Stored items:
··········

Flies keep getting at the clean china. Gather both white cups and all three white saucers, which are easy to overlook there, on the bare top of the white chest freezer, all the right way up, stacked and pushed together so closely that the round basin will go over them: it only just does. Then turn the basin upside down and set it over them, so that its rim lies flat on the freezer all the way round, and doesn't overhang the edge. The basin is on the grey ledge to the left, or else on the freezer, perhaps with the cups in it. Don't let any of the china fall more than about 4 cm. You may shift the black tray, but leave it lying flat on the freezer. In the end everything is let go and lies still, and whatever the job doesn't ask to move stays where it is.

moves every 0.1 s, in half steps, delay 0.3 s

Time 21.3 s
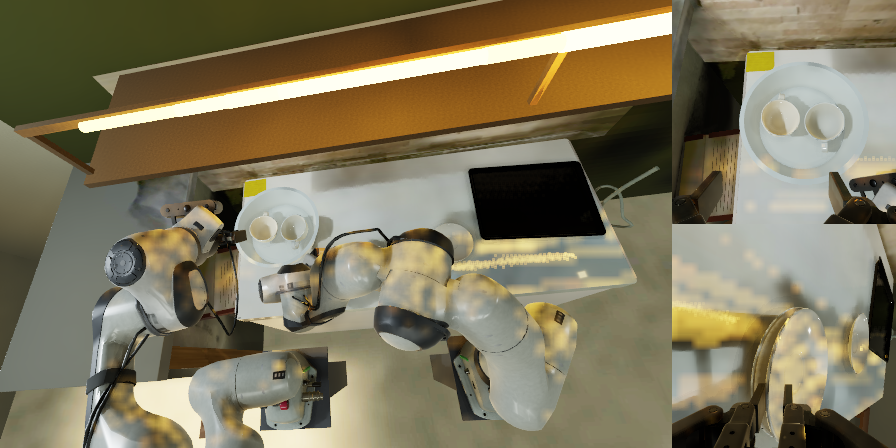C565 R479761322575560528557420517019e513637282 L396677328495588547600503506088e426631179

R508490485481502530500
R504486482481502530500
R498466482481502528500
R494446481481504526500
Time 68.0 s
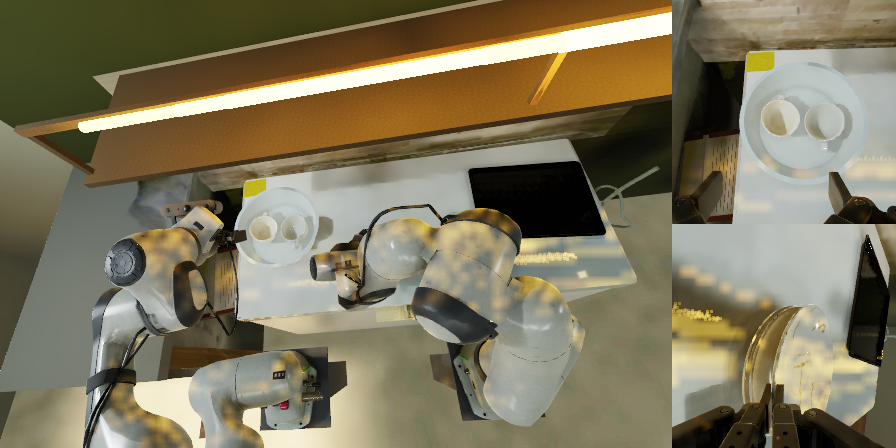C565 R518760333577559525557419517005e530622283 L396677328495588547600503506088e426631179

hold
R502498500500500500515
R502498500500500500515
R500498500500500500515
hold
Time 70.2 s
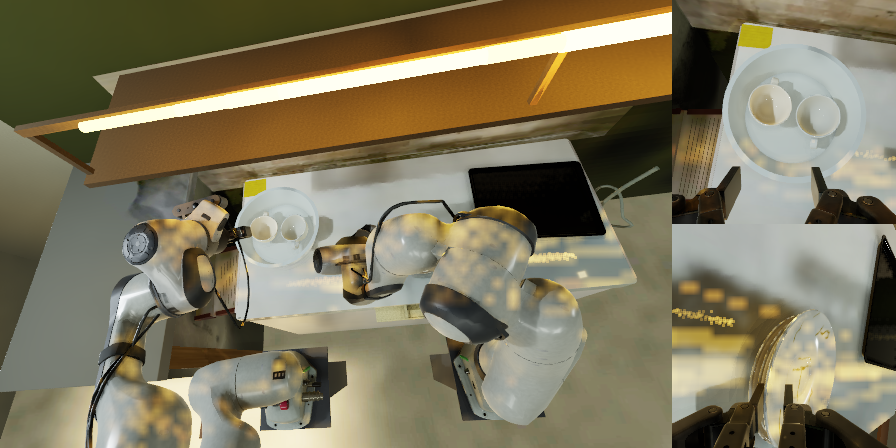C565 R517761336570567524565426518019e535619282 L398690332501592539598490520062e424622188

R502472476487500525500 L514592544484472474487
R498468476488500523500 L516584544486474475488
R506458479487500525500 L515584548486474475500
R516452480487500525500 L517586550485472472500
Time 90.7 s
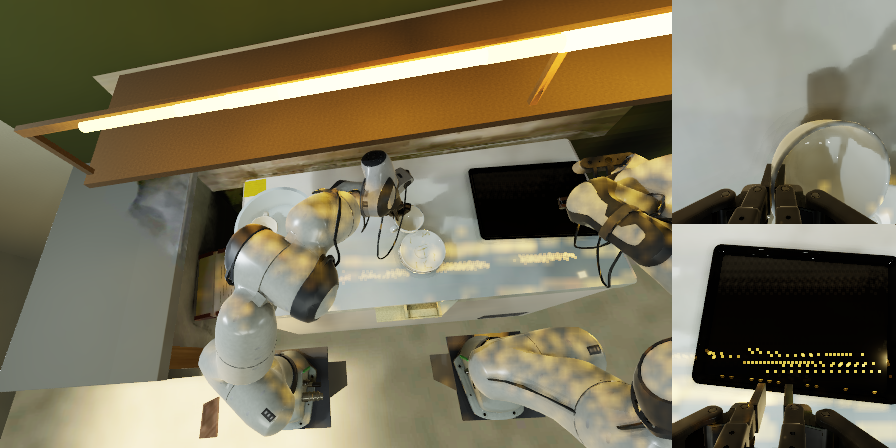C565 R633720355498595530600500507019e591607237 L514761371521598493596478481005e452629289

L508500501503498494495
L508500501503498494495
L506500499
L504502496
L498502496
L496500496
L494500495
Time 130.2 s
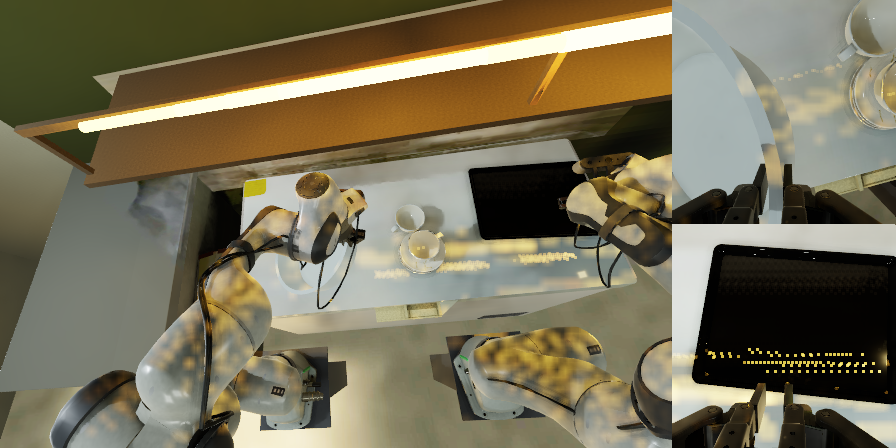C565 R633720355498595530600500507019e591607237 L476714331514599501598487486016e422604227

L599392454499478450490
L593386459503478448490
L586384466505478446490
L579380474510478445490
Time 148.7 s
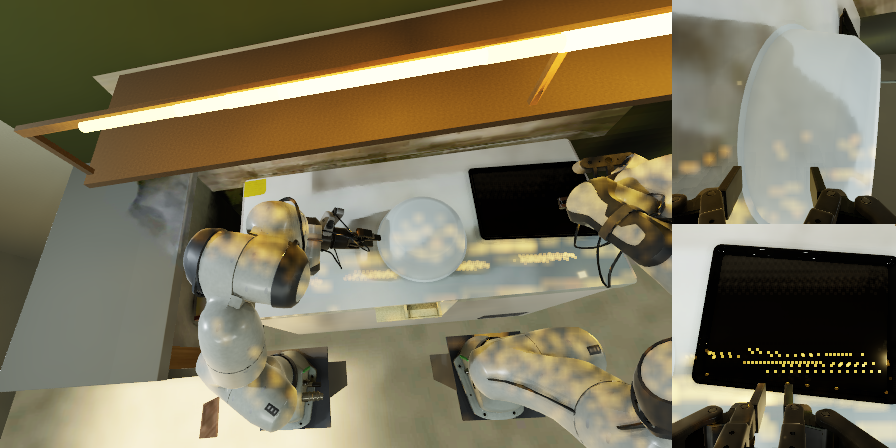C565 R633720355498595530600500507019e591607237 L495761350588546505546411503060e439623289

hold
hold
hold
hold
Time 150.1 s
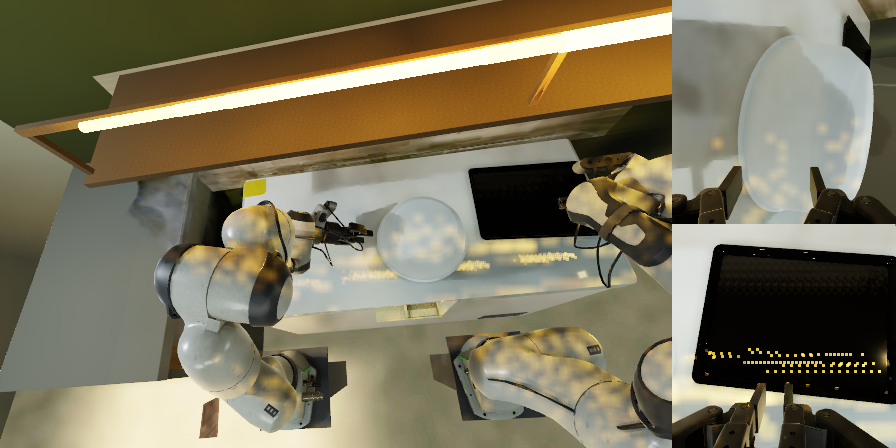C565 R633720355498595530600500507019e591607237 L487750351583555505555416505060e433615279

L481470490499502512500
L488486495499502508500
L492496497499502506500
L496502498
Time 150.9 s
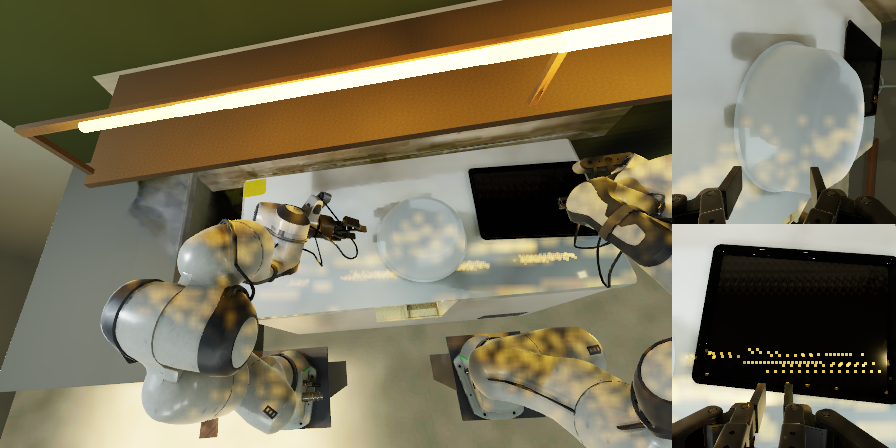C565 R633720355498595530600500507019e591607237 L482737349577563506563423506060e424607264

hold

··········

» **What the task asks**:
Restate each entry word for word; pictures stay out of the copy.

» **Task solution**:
Flies keep getting at the clean china. Gather both white cups and all three white saucers, which are easy to overlook there, on the bare top of the white chest freezer, all the right way up, stacked and pushed together so closely that the round basin will go over them: it only just does. Then turn the basin upside down and set it over them, so that its rim lies flat on the freezer all the way round, and doesn't overhang the edge. The basin is on the grey ledge to the left, or else on the freezer, perhaps with the cups in it. Don't let any of the china fall more than about 4 cm. You may shift the black tray, but leave it lying flat on the freezer. In the end everything is let go and lies still, and whatever the job doesn't ask to move stays where it is.

moves every 0.1 s, in half steps, delay 0.3 s

Time 21.3 s
C565 R479761322575560528557420517019e513637282 L396677328495588547600503506088e426631179

R508490485481502530500
R504486482481502530500
R498466482481502528500
R494446481481504526500
Time 68.0 s
C565 R518760333577559525557419517005e530622283 L396677328495588547600503506088e426631179

hold
R502498500500500500515
R502498500500500500515
R500498500500500500515
hold
Time 70.2 s
C565 R517761336570567524565426518019e535619282 L398690332501592539598490520062e424622188

R502472476487500525500 L514592544484472474487
R498468476488500523500 L516584544486474475488
R506458479487500525500 L515584548486474475500
R516452480487500525500 L517586550485472472500
Time 90.7 s
C565 R633720355498595530600500507019e591607237 L514761371521598493596478481005e452629289

L508500501503498494495
L508500501503498494495
L506500499
L504502496
L498502496
L496500496
L494500495
Time 130.2 s
C565 R633720355498595530600500507019e591607237 L476714331514599501598487486016e422604227

L599392454499478450490
L593386459503478448490
L586384466505478446490
L579380474510478445490
Time 148.7 s
C565 R633720355498595530600500507019e591607237 L495761350588546505546411503060e439623289

hold
hold
hold
hold
Time 150.1 s
C565 R633720355498595530600500507019e591607237 L487750351583555505555416505060e433615279

L481470490499502512500
L488486495499502508500
L492496497499502506500
L496502498
Time 150.9 s
C565 R633720355498595530600500507019e591607237 L482737349577563506563423506060e424607264

hold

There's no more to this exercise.